PHOTO: Kāinga Ora said in February it was cracking down on tenants terrorising neighbours after years of no evictions. Getty Images
A young Bay of Plenty family fears they’ll never be able to escape their neighbours from hell after prospective buyers were put off by their antisocial behaviour.
They are speaking out about the distress caused by the neighbour’s behaviour over the past couple of years and are calling for the state landlord to take action.
The family has twice been burgled and believe the culprit to be one of the Kāinga Ora tenants next door. The family says the neighbours have also been responsible for aggression, loud parties and used tampons and undies being thrown onto their property.

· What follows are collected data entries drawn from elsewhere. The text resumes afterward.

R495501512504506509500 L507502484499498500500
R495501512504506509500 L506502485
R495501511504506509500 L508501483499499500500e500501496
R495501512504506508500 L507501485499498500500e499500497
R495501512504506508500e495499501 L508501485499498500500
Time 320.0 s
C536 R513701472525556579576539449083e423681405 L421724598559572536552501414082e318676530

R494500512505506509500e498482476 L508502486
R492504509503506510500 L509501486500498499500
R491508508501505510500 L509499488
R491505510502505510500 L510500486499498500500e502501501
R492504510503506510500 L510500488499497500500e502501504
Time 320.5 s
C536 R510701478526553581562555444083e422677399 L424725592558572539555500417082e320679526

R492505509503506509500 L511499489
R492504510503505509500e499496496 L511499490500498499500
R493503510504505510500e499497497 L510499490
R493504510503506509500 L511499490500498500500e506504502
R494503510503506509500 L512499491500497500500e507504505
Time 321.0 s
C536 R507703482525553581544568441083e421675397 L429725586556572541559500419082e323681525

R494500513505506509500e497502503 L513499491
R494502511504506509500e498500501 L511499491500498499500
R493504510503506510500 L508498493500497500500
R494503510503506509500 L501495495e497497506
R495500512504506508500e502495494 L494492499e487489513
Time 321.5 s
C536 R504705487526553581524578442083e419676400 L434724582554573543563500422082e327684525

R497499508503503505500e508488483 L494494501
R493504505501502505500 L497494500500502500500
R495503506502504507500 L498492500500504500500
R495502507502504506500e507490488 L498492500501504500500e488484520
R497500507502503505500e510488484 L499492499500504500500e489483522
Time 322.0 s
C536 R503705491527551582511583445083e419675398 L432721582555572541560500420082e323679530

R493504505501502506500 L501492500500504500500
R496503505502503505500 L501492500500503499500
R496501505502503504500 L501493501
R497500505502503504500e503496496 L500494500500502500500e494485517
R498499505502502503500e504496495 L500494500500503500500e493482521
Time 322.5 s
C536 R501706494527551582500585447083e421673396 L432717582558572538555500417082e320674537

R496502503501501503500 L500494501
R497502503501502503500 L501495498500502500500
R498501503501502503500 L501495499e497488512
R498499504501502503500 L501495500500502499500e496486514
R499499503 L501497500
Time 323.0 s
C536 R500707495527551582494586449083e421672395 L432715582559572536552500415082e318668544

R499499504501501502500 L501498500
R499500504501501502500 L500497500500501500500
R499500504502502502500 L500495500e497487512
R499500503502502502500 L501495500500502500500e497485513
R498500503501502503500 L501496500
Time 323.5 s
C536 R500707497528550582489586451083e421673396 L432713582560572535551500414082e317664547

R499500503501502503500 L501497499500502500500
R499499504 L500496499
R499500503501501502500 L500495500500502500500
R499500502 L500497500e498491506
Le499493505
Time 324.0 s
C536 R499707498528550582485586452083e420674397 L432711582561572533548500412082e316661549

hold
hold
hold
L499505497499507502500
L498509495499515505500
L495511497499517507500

Newshub has agreed not to name the family nor the suburb they live in due to fears over their safety.
‘Every time we come home, we’re anxious’
Shortly after New Zealand’s first COVID-19 lockdown lifted in 2020, the man says his wife returned home to find their house had been broken into. Items including a UE Boom speaker, beauty products, bath towels and other electronics were taken.
His suspicions were raised about the neighbour’s involvement a week later, when he saw the same towels hanging on his neighbours’ washing line.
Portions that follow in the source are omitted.